你只需要改变一个单词：使用LLMs为文本分类器创建合成训练示例

在文本分类中，创建对抗性示例意味着在不改变句子含义的情况下巧妙地干扰句子中的几个单词，从而导致分类器对其进行错误分类。一个值得关注的观察是，现有方法生成的对抗性示例中有很大一部分只改变了一个单词。这个单词扰动漏洞代表了分类器的一个重要弱点，恶意用户可以利用它来有效地创建大量的对抗性示例。本文研究了这个问题，并做出了以下关键贡献：(1)我们引入了一个新的度量ρ $$ \rho $$来定量评估分类器对单词扰动的鲁棒性。(2)我们提出了sp攻击，旨在利用单字微扰漏洞，实现了更高的攻击成功率，更好地保留句子含义，同时与最先进的对抗方法相比，降低了计算成本。(3)我们提出了SP-Defence，旨在通过在学习中应用数据增强来提高ρ $$ \rho $$。在4个数据集和2个掩蔽语言模型上的实验结果表明，SP-Defence将ρ $$ \rho $$提高了14.6% and 13.9% and decreases the attack success rate of SP-Attack by 30.4% and 21.2% on two classifiers respectively, and decreases the attack success rate of existing attack methods that involve multiple-word perturbations.

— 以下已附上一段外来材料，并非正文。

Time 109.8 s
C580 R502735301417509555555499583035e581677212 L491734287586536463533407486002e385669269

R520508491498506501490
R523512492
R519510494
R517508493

本文章由计算机程序翻译，如有差异，请以英文原文为准。

求助全文

约1分钟内获得全文求助全文

来源期刊

Expert Systems 工程技术-计算机：理论方法

CiteScore

7.40

自引率

6.10%

发文量

266

审稿时长

24 months

期刊介绍： Expert Systems: The Journal of Knowledge Engineering publishes papers dealing with all aspects of knowledge engineering, including individual methods and techniques in knowledge acquisition and representation, and their application in the construction of systems – including expert systems – based thereon. Detailed scientific evaluation is an essential part of any paper. As well as traditional application areas, such as Software and Requirements Engineering, Human-Computer Interaction, and Artificial Intelligence, we are aiming at the new and growing markets for these technologies, such as Business, Economy, Market Research, and Medical and Health Care. The shift towards this new focus will be marked by a series of special issues covering hot and emergent topics.